Spice in compositional approach and tonal variety is certainly at play on Mississippi Nights. The opening song “Rising Sun” starts off with these pounding drums that get the heart beating, but then smoothy transitions to 60’s jangle rock, making way for horns to chime in until it all crescendoes into a brilliant execution of melody. The second song “Summertime Is Coming” is darn near Do-Wop. “Maybellene” is a slow, aching blues song. “Midnight Bell” hits a sludgy Southern rock groove like few others. This leads into “Easy For You/ Easy For Me,” which is so breezy, it could be the theme song for an 80’s sitcom, but is still a great selection.
Mississippi Nights is just a really great exploration into melody and rhythm building, utilizing a broad palette of roots influences, fearless of how they may play with each other or be received by the public. The tones are rich, especially on the vocals which are sometimes incredibly wet in order to utilize space, and in other moments are confined like the tone of a muffled bullhorn to give them a more vintage flavor. Kevin Buckly is no exceptional singer in the sense of having some unique delivery or incredible range, but his singing is endearing in its straightforward honesty. And maybe most importantly, Mississippi Nights proves everything’s better with fiddle. The record often sets the root riff with guitar, but then leans on the four string to drive it home, or handle the solo.
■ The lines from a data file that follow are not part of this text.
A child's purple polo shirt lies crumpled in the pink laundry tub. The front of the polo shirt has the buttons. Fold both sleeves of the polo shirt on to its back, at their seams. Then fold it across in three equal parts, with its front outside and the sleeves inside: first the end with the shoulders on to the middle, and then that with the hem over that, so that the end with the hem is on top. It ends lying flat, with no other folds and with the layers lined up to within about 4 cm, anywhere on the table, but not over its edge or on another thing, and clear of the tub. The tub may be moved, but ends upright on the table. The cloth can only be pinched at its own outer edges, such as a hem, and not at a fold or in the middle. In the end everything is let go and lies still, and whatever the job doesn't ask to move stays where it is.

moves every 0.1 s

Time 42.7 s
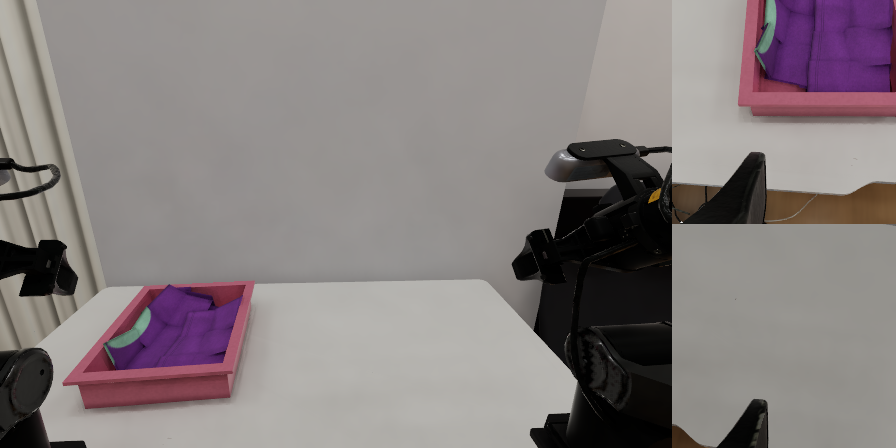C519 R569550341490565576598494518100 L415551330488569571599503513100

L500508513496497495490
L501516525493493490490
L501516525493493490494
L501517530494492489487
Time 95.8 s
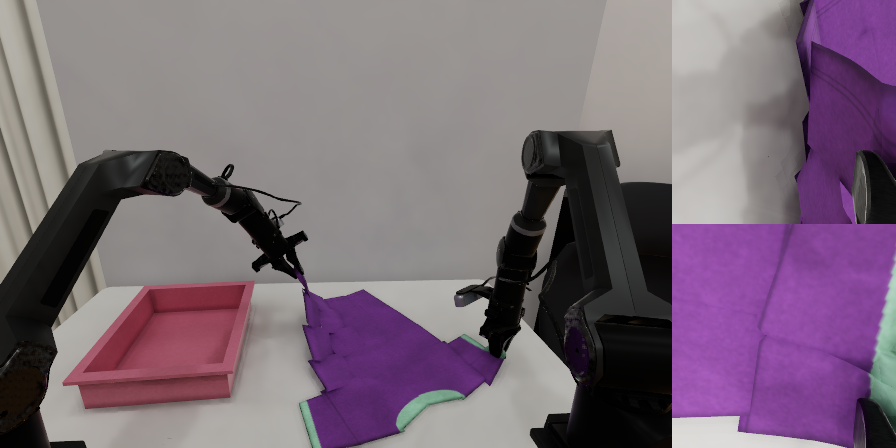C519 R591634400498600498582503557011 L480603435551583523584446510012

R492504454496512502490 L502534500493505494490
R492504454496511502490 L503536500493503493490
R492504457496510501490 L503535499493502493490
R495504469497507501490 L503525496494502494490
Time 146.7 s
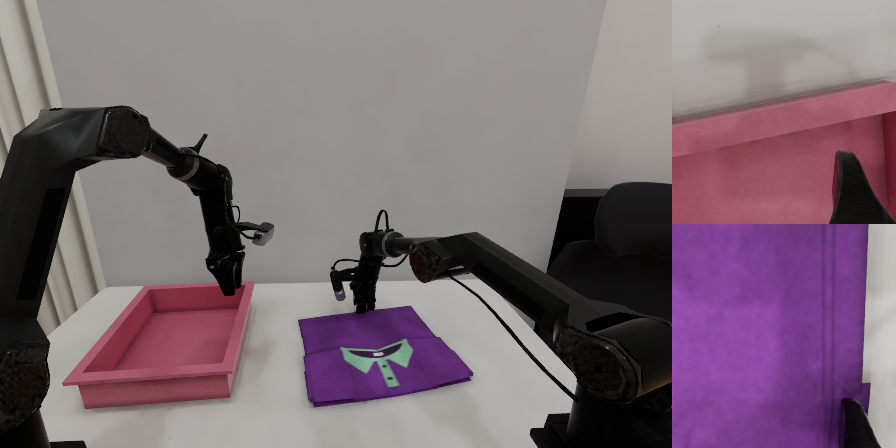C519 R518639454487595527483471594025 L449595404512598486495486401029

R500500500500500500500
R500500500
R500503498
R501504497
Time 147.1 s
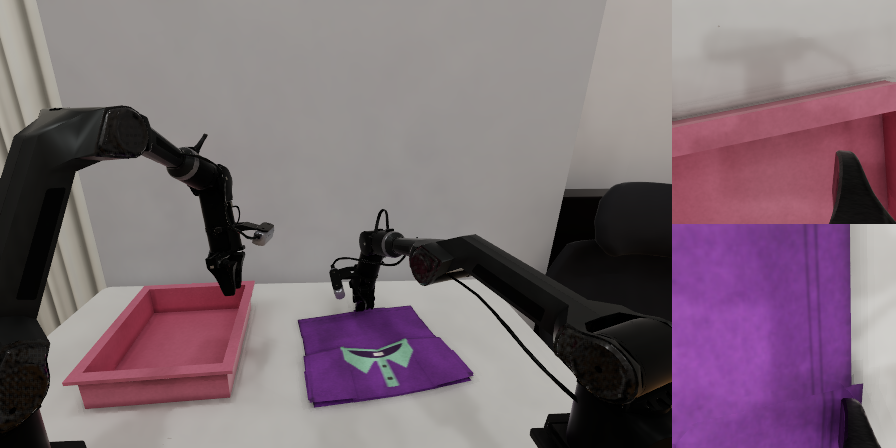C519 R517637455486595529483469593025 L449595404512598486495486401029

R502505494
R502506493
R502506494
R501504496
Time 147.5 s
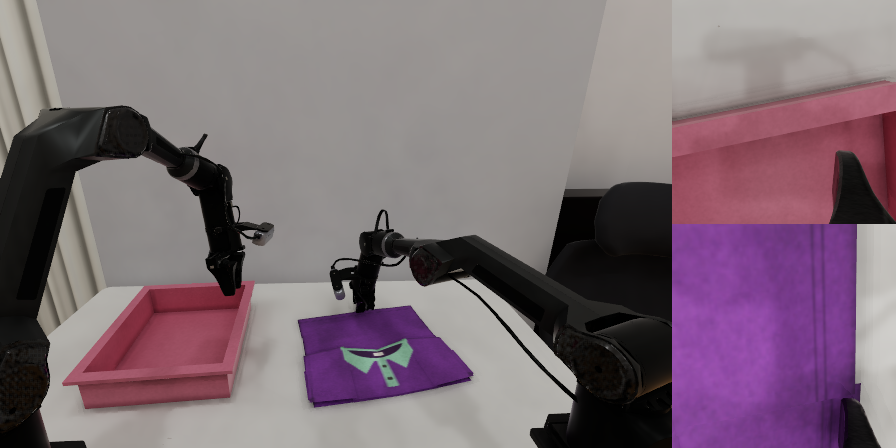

Along for the ride with Kevin Buckley is drummer Jill Aboussie and bassist Greg Lamb, along with guitarist Marc Schneider at live shows. Mississippi Nights is Grace Basement’s 4th album overall, with their previous album being 2013’s Wheel Within a Wheel, which was way more folk and country—what many who know Kevin Buckley may expect. But don’t let this different approach catch you off guard, or harden your heart . That’s what side projects are for—to experiment and screw off, because you never know when you might catch lightning in a bottle, just like Grace Basement has done here.
Mississippi Nights is a fun record, really easy to get into, hard to let go of, and giving of musical enjoyment regardless of your roots music preferences.